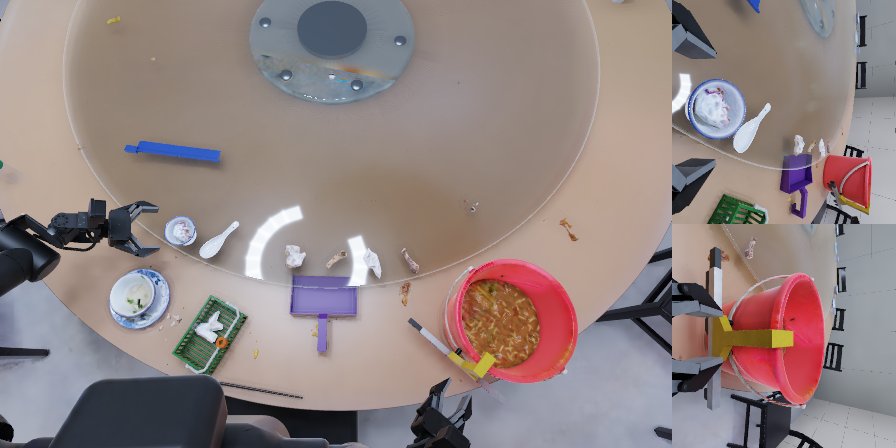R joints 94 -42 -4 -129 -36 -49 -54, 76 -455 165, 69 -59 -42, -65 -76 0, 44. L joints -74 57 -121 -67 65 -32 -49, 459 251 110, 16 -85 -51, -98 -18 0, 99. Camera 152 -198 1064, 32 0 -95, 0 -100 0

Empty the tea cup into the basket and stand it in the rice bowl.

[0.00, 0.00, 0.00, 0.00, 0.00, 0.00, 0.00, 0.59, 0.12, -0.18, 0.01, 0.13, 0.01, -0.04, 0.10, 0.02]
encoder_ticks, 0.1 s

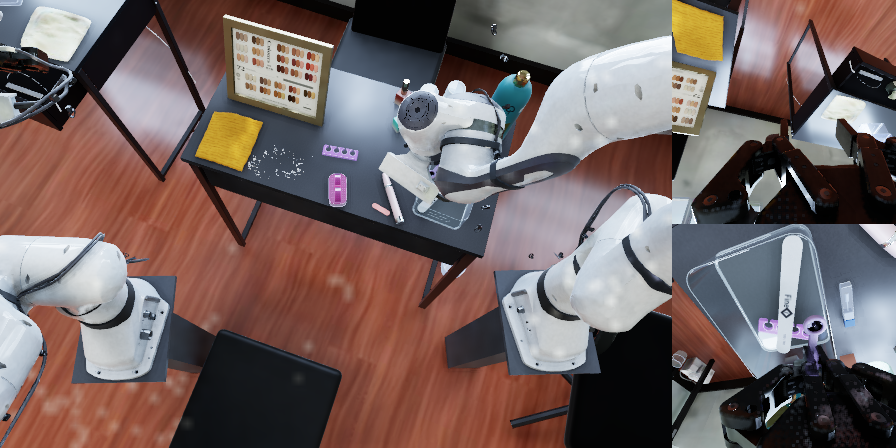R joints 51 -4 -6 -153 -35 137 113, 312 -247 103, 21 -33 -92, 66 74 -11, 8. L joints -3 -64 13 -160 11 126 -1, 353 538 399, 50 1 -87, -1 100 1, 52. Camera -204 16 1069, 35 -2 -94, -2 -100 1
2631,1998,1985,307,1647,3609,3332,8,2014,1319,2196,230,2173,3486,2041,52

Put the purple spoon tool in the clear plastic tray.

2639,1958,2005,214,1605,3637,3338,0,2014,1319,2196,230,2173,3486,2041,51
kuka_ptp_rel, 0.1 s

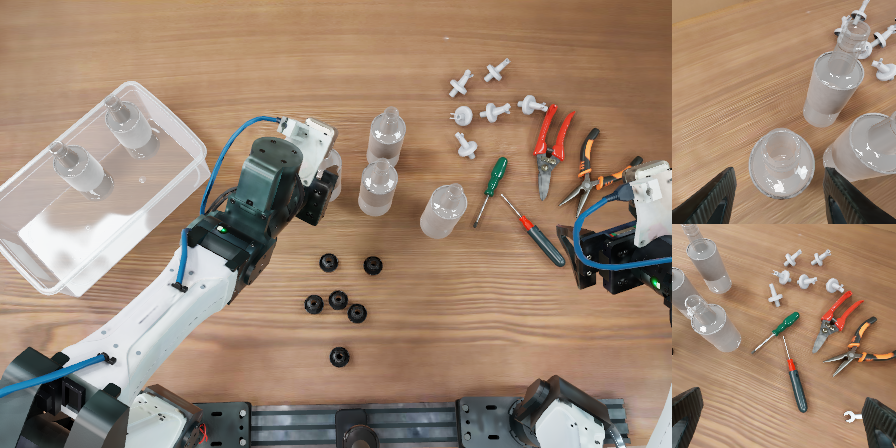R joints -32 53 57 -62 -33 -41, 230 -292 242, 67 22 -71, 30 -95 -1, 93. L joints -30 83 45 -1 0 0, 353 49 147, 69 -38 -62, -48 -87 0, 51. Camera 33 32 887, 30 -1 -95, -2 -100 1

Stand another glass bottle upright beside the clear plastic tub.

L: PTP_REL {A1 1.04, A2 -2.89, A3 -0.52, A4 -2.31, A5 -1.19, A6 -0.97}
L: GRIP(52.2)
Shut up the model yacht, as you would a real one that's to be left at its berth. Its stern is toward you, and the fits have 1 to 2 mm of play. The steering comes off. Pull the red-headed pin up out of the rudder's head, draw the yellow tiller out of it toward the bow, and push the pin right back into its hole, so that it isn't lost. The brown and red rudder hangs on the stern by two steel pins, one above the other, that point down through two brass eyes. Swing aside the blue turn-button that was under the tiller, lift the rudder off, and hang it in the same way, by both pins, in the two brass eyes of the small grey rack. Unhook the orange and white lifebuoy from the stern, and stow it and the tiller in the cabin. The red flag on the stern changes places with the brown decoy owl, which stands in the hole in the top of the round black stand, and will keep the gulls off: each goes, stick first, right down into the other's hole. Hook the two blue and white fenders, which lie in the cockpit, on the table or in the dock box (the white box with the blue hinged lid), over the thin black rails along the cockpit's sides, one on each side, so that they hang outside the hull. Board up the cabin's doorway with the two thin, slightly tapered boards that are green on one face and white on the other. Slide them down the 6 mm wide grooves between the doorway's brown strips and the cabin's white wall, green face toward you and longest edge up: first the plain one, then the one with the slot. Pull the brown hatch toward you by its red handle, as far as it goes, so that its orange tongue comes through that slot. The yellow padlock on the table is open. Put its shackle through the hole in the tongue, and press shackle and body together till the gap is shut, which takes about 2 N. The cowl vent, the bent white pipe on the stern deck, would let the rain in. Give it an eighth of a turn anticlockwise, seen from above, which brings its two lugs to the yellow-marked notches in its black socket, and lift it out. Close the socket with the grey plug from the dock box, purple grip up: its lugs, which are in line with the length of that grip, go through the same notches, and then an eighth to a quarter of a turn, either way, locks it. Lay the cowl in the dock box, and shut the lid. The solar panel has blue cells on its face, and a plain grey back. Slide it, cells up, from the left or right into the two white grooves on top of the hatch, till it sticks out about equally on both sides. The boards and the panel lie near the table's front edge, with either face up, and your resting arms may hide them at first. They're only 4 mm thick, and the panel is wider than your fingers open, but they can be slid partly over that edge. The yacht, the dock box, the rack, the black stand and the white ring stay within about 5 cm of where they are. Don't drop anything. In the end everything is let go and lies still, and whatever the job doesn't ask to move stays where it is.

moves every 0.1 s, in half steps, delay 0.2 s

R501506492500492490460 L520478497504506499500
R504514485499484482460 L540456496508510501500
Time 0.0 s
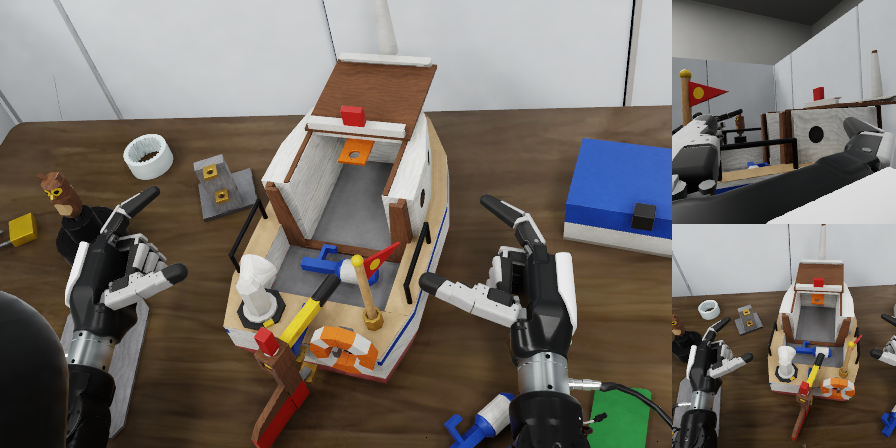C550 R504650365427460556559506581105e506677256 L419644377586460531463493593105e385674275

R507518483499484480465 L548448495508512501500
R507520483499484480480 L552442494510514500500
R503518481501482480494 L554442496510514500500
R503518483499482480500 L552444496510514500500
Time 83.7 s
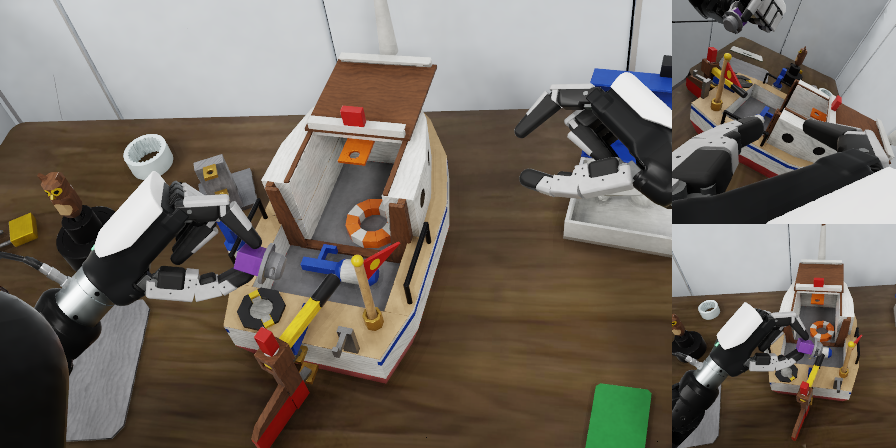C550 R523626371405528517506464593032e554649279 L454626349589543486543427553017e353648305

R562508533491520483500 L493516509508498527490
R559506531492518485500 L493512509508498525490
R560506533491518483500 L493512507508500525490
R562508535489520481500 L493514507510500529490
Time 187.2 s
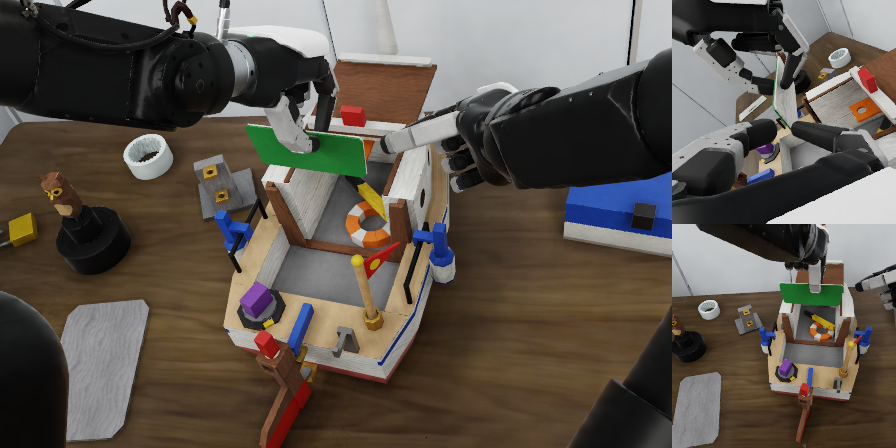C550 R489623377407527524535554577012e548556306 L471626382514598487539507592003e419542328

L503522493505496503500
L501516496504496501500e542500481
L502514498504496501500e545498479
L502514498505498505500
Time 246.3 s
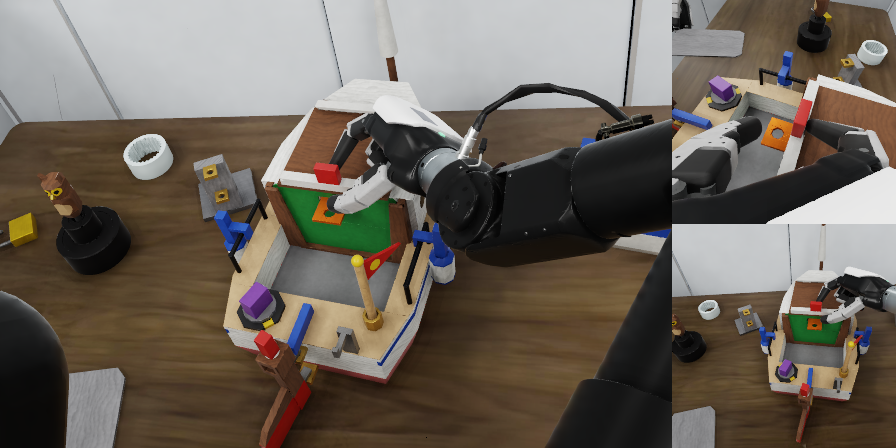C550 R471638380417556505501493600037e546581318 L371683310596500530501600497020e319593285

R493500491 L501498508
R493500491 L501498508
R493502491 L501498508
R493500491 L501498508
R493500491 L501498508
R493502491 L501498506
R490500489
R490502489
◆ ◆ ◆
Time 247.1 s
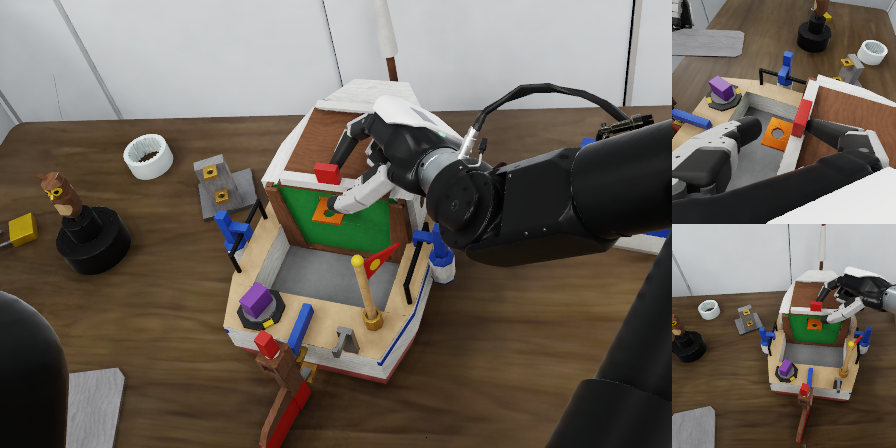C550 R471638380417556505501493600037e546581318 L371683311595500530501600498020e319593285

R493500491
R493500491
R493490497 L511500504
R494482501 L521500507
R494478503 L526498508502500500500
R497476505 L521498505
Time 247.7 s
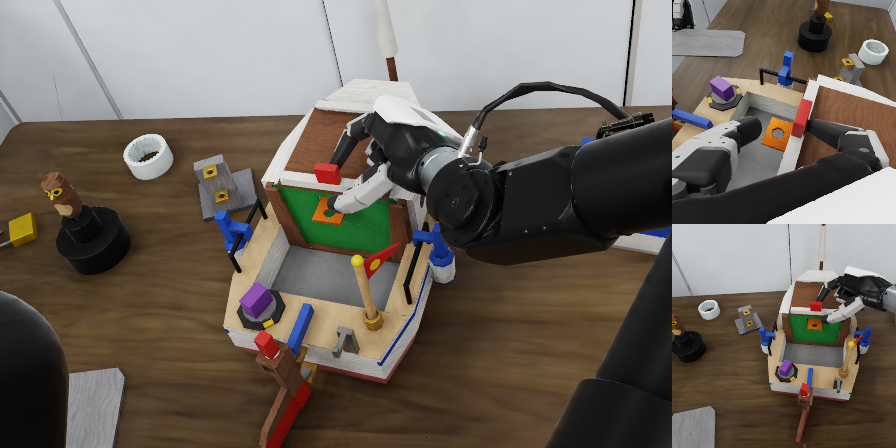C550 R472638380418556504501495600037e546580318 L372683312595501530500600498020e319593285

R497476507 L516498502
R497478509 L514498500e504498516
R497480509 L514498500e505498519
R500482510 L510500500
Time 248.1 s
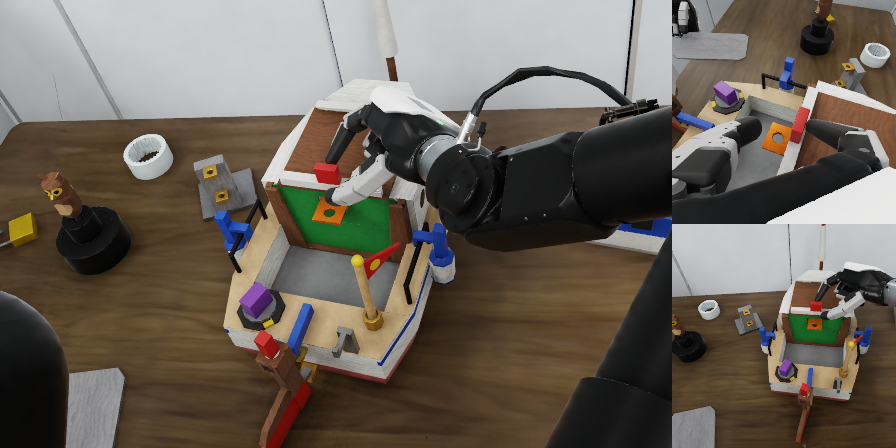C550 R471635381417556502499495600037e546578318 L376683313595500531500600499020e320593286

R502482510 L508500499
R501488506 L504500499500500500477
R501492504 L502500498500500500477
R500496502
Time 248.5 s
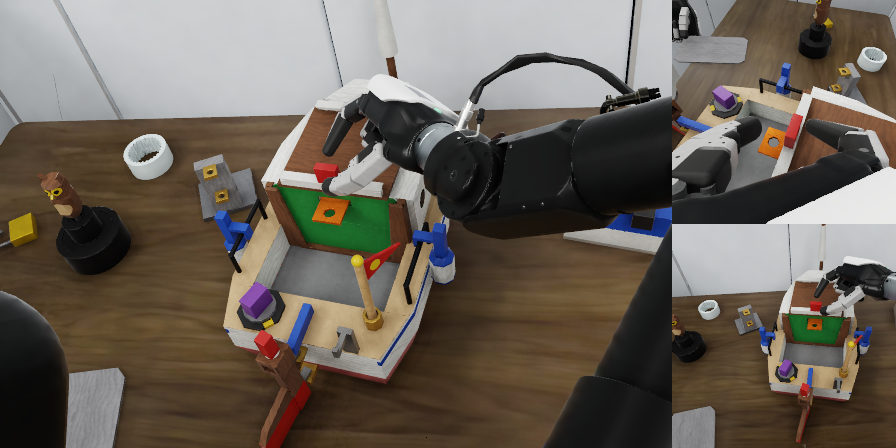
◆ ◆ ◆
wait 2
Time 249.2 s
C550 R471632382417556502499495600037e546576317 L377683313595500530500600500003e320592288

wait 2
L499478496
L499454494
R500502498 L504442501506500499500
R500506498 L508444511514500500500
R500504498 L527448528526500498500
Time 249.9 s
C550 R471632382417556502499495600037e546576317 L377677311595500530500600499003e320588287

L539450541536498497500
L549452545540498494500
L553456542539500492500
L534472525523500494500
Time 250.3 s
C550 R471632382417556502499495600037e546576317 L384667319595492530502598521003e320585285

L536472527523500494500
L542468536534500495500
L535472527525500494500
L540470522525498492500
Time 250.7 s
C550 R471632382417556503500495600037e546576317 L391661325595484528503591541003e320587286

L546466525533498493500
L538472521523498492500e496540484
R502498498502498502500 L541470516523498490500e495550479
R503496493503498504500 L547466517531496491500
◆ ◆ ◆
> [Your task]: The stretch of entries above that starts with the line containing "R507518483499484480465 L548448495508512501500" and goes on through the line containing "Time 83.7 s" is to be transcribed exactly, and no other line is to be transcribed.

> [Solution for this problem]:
R507518483499484480465 L548448495508512501500
R507520483499484480480 L552442494510514500500
R503518481501482480494 L554442496510514500500
R503518483499482480500 L552444496510514500500
Time 83.7 s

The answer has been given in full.